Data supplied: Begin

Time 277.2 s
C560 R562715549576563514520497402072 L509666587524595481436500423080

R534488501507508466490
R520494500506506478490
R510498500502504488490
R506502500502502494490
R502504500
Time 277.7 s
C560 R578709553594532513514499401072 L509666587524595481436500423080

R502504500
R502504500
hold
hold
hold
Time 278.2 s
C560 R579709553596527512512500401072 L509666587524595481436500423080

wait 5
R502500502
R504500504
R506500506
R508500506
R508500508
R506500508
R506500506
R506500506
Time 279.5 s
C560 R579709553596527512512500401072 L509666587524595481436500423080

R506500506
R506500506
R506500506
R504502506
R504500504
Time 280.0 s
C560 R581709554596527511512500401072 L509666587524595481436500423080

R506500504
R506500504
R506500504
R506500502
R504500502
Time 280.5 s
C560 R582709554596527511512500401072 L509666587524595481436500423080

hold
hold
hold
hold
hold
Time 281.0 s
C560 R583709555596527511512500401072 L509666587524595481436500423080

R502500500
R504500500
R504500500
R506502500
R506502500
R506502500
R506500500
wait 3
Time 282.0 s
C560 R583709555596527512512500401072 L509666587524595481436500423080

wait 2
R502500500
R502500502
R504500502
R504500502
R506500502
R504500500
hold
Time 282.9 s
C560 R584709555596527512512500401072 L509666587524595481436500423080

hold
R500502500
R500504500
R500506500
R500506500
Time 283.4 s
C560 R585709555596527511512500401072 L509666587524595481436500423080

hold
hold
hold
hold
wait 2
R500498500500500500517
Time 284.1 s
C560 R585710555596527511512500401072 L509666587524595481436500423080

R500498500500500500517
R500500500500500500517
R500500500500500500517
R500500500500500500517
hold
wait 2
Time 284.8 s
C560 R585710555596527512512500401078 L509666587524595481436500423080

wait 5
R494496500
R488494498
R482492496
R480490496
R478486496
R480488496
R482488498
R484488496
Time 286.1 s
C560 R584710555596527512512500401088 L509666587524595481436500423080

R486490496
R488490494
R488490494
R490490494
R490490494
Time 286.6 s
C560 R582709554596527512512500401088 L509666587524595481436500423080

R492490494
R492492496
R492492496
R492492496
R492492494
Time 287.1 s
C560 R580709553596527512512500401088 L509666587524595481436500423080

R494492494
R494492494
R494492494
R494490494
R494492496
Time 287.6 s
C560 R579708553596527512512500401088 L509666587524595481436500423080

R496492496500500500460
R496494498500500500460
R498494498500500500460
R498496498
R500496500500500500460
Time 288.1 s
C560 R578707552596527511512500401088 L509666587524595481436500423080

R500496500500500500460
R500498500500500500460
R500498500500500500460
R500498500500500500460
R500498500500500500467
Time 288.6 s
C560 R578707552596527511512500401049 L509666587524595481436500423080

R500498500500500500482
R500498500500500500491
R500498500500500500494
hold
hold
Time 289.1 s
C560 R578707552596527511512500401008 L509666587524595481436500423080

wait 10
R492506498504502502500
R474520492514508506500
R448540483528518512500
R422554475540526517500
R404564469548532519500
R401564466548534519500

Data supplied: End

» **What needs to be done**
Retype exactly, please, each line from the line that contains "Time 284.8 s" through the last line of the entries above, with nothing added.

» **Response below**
Time 284.8 s
C560 R585710555596527512512500401078 L509666587524595481436500423080

wait 5
R494496500
R488494498
R482492496
R480490496
R478486496
R480488496
R482488498
R484488496
Time 286.1 s
C560 R584710555596527512512500401088 L509666587524595481436500423080

R486490496
R488490494
R488490494
R490490494
R490490494
Time 286.6 s
C560 R582709554596527512512500401088 L509666587524595481436500423080

R492490494
R492492496
R492492496
R492492496
R492492494
Time 287.1 s
C560 R580709553596527512512500401088 L509666587524595481436500423080

R494492494
R494492494
R494492494
R494490494
R494492496
Time 287.6 s
C560 R579708553596527512512500401088 L509666587524595481436500423080

R496492496500500500460
R496494498500500500460
R498494498500500500460
R498496498
R500496500500500500460
Time 288.1 s
C560 R578707552596527511512500401088 L509666587524595481436500423080

R500496500500500500460
R500498500500500500460
R500498500500500500460
R500498500500500500460
R500498500500500500467
Time 288.6 s
C560 R578707552596527511512500401049 L509666587524595481436500423080

R500498500500500500482
R500498500500500500491
R500498500500500500494
hold
hold
Time 289.1 s
C560 R578707552596527511512500401008 L509666587524595481436500423080

wait 10
R492506498504502502500
R474520492514508506500
R448540483528518512500
R422554475540526517500
R404564469548532519500
R401564466548534519500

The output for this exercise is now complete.